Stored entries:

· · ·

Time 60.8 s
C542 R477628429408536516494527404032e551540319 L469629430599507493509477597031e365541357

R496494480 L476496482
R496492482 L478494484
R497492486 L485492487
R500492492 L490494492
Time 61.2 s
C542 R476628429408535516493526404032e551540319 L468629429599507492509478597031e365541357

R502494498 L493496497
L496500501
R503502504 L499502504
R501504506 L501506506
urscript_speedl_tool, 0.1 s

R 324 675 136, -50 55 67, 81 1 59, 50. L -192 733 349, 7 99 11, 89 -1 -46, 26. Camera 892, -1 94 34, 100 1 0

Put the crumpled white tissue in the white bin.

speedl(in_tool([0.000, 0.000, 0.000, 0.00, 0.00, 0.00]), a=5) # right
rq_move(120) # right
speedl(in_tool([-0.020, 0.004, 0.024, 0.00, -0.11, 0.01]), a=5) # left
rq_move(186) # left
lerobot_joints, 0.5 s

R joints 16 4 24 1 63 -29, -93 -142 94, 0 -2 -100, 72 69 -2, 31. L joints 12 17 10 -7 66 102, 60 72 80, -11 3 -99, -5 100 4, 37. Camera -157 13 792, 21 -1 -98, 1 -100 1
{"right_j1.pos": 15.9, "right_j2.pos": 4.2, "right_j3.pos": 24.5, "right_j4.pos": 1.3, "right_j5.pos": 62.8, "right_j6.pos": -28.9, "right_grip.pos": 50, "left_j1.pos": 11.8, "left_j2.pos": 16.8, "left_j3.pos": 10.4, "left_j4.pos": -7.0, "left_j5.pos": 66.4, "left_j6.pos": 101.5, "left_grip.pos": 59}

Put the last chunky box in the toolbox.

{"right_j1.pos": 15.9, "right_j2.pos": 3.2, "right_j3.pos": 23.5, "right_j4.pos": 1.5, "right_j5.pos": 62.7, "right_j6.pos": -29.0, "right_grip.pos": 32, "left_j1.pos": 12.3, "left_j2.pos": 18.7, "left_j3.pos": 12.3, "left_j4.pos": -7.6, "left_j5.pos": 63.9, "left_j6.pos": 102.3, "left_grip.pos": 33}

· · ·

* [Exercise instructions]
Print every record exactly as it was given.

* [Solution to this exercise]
Time 60.8 s
C542 R477628429408536516494527404032e551540319 L469629430599507493509477597031e365541357

R496494480 L476496482
R496492482 L478494484
R497492486 L485492487
R500492492 L490494492
Time 61.2 s
C542 R476628429408535516493526404032e551540319 L468629429599507492509478597031e365541357

R502494498 L493496497
L496500501
R503502504 L499502504
R501504506 L501506506
urscript_speedl_tool, 0.1 s

R 324 675 136, -50 55 67, 81 1 59, 50. L -192 733 349, 7 99 11, 89 -1 -46, 26. Camera 892, -1 94 34, 100 1 0

Put the crumpled white tissue in the white bin.

speedl(in_tool([0.000, 0.000, 0.000, 0.00, 0.00, 0.00]), a=5) # right
rq_move(120) # right
speedl(in_tool([-0.020, 0.004, 0.024, 0.00, -0.11, 0.01]), a=5) # left
rq_move(186) # left
lerobot_joints, 0.5 s

R joints 16 4 24 1 63 -29, -93 -142 94, 0 -2 -100, 72 69 -2, 31. L joints 12 17 10 -7 66 102, 60 72 80, -11 3 -99, -5 100 4, 37. Camera -157 13 792, 21 -1 -98, 1 -100 1
{"right_j1.pos": 15.9, "right_j2.pos": 4.2, "right_j3.pos": 24.5, "right_j4.pos": 1.3, "right_j5.pos": 62.8, "right_j6.pos": -28.9, "right_grip.pos": 50, "left_j1.pos": 11.8, "left_j2.pos": 16.8, "left_j3.pos": 10.4, "left_j4.pos": -7.0, "left_j5.pos": 66.4, "left_j6.pos": 101.5, "left_grip.pos": 59}

Put the last chunky box in the toolbox.

{"right_j1.pos": 15.9, "right_j2.pos": 3.2, "right_j3.pos": 23.5, "right_j4.pos": 1.5, "right_j5.pos": 62.7, "right_j6.pos": -29.0, "right_grip.pos": 32, "left_j1.pos": 12.3, "left_j2.pos": 18.7, "left_j3.pos": 12.3, "left_j4.pos": -7.6, "left_j5.pos": 63.9, "left_j6.pos": 102.3, "left_grip.pos": 33}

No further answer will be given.